Nov. 23 (Bloomberg) -- China Xiniya Fashion Ltd. sold its $88 million U.S. initial public offering at the top of the price range, while Zogenix Inc., a developer of treatments for central nervous system disorders, raised $56 million.
China Xiniya, a designer of men’s business clothes in China’s Fujian province, sold 8 million American depositary receipts at $11 apiece, according to a filing with the Securities and Exchange Commission and data compiled by Bloomberg. San Diego-based Zogenix priced 14 million shares at $4 apiece after originally offering 6 million at $12 to $14.
The deals followed the biggest week for U.S. initial sales since March 2008, according to data compiled by Bloomberg. The IPO market has stabilized after 61 offerings were postponed or withdrawn this year, with companies from General Motors Co. to LPL Investment Holdings Inc. raising more than $17 billion combined last week as the Standard & Poor’s 500 Index traded near a two-year high.
“You’re seeing a continuation of that confidence in the equity markets,” said Sean Kraus, who oversees about $2.2 billion as chief investment officer at Citizens Business Bank in Pasadena, California. Investors are “a little bit more comfortable with IPOs, even those that may not have been able to get done a few months ago,” he said.
China Xiniya slid 9.6 percent to $9.95 in New York Stock Exchange trading today. Zogenix lost 0.5 percent to $3.98 in Nasdaq Stock Market trading after earlier surging as much as 34 percent to $5.35.
The shares retreated as the S&P 500 slumped 1.4 percent today, after fighting broke out between North and South Korea and concern grew that Europe’s debt crisis and China’s efforts to tame inflation will slow the global economic rebound.
“It’s a sentiment-driven market right now,” said Josef Schuster, the Chicago-based founder of IPOX Capital Management LLC, which oversees $3 billion. “Investors are getting a little worried about what’s happening in domestic China.”
China’s government in the past month stepped up a campaign to limit credit expansion after inflation quickened and property prices surged.
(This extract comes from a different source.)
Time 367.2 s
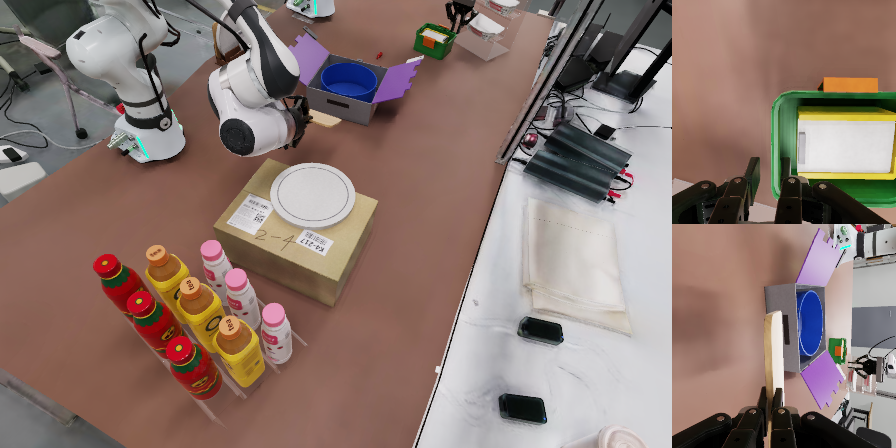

The country’s biggest banks are poised to hit government-set caps on lending and plan to stop expanding their loan books to avoid exceeding the annual quotas, according to four people with knowledge of the matter.
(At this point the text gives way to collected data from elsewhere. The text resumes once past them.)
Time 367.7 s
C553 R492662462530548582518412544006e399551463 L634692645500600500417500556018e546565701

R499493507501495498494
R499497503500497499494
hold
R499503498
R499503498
Chinese companies have posted five of this year’s twelve best performances among IPOs on New York exchanges this year, data compiled by Bloomberg show. The nation’s economy will grow 9 percent next year, more than three times as fast as the U.S., according to estimates compiled by Bloomberg.
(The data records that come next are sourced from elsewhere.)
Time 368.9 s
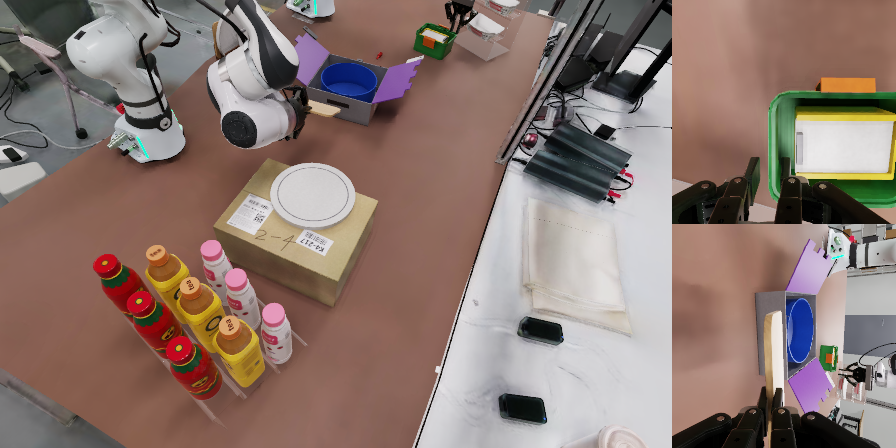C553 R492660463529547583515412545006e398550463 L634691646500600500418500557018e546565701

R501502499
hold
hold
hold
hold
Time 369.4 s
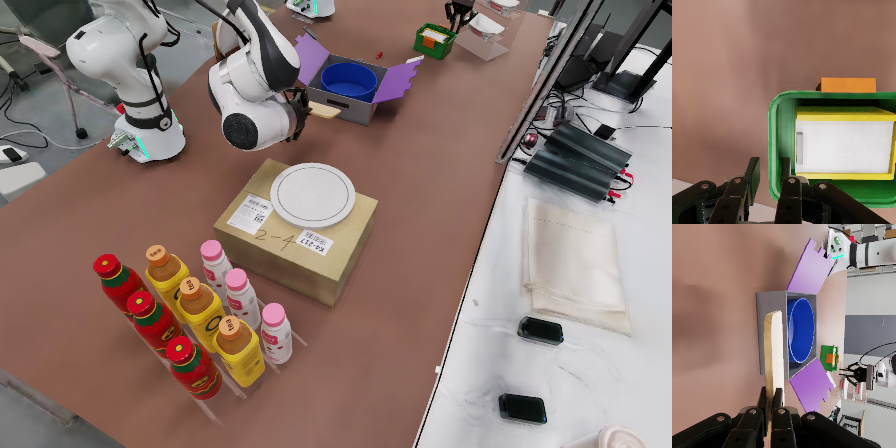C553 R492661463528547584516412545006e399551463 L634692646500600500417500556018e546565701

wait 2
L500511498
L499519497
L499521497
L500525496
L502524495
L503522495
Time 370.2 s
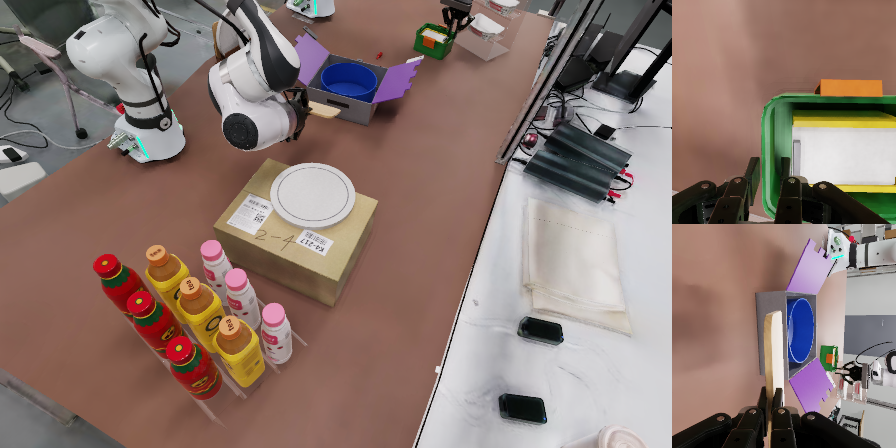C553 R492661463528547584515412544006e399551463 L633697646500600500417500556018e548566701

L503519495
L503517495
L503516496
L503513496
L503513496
ChinaCache International Holdings Ltd., the Beijing-based provider of content for business websites, had the biggest first-day rally on New York exchanges in three years, jumping 95 percent on Oct. 1, data compiled by Bloomberg show.
SouFun Holdings Ltd., the Beijing-based operator of China’s largest property website, surged 73 percent on Sept. 17 after selling its $125 million IPO at the top of the forecast range.
Cowen & Co. led China Xiniya’s offering. The designer and manufacturer of men’s business apparel and accessories will use proceeds from the IPO to build new manufacturing facilities, open stores and develop new products, the prospectus said.
Syswin Inc., a Beijing-based real estate agency, delayed its U.S. IPO scheduled for yesterday, data compiled by Bloomberg show. The company will now sell 9.6 million shares at $7 to $8 apiece after originally offering 12 million shares at $9.25 to $11.25, according to an SEC filing. New York-based Morgan Stanley is leading the offering, the prospectus said.
Wells Fargo & Co. of San Francisco and Boston-based Leerink Swann & Co. arranged Zogenix’s sale. The company will use proceeds to fund clinical trials and the commercialization of its treatment for migraines, according to the SEC filing.
Zogenix, which had no revenue until this year, posted sales of $14.6 million in the first nine months of 2010, the filing said. The company’s net loss widened to $71.4 million from $39.7 million a year earlier.
GM of Detroit sold $15.8 billion of common shares last week in the second-largest U.S. IPO on record, data compiled by Bloomberg show. Boston-based LPL, the brokerage and investment advisory firm owned by TPG Capital and Hellman & Friedman LLC, raised $517 million including its overallotment option.